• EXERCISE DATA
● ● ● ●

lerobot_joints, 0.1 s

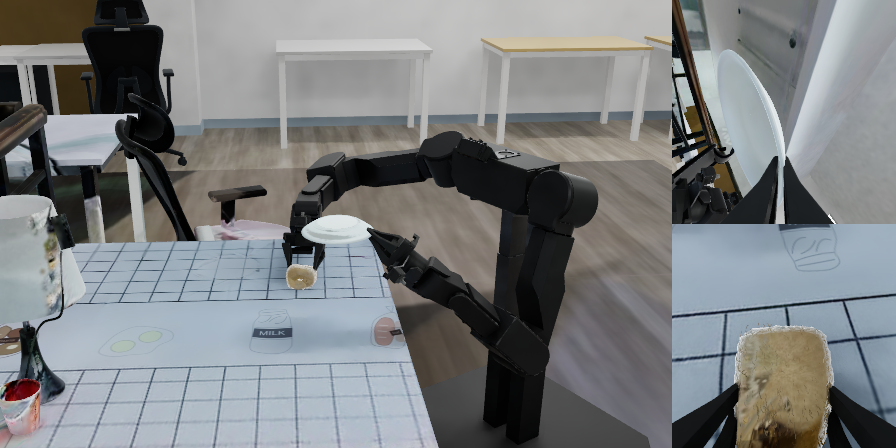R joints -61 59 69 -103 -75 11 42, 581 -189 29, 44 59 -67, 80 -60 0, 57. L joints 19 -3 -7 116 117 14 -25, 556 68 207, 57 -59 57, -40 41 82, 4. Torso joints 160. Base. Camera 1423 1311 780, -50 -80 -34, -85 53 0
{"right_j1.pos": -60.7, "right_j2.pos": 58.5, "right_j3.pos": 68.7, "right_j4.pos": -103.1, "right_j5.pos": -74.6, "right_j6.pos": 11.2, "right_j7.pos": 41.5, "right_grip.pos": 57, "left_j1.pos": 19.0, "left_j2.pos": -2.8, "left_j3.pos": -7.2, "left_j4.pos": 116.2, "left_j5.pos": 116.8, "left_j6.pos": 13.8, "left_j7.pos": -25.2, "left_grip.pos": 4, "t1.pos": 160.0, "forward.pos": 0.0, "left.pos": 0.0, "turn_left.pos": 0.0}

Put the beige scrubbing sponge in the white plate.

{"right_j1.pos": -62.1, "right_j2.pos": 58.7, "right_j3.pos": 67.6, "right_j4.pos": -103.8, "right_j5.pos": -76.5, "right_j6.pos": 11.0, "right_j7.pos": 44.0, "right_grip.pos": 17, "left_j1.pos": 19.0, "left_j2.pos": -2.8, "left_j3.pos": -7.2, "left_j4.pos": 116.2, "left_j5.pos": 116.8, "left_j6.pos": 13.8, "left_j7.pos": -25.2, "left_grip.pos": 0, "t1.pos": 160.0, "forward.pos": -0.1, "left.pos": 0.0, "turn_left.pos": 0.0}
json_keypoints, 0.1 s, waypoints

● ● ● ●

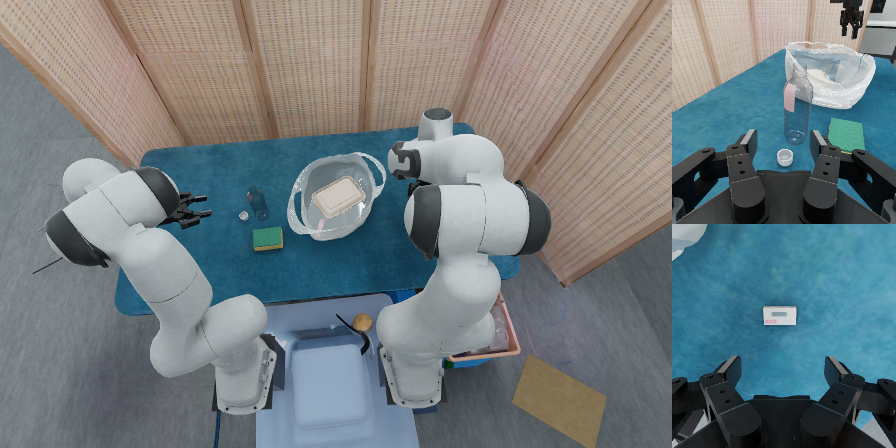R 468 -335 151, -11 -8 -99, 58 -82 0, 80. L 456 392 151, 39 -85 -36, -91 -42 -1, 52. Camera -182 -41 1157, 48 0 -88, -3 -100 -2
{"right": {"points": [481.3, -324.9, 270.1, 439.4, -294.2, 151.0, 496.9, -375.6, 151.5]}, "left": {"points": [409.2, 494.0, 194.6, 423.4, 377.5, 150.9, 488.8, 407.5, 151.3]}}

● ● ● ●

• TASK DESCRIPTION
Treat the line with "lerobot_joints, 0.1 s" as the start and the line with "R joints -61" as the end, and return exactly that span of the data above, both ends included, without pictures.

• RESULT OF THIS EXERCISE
lerobot_joints, 0.1 s

R joints -61 59 69 -103 -75 11 42, 581 -189 29, 44 59 -67, 80 -60 0, 57. L joints 19 -3 -7 116 117 14 -25, 556 68 207, 57 -59 57, -40 41 82, 4. Torso joints 160. Base. Camera 1423 1311 780, -50 -80 -34, -85 53 0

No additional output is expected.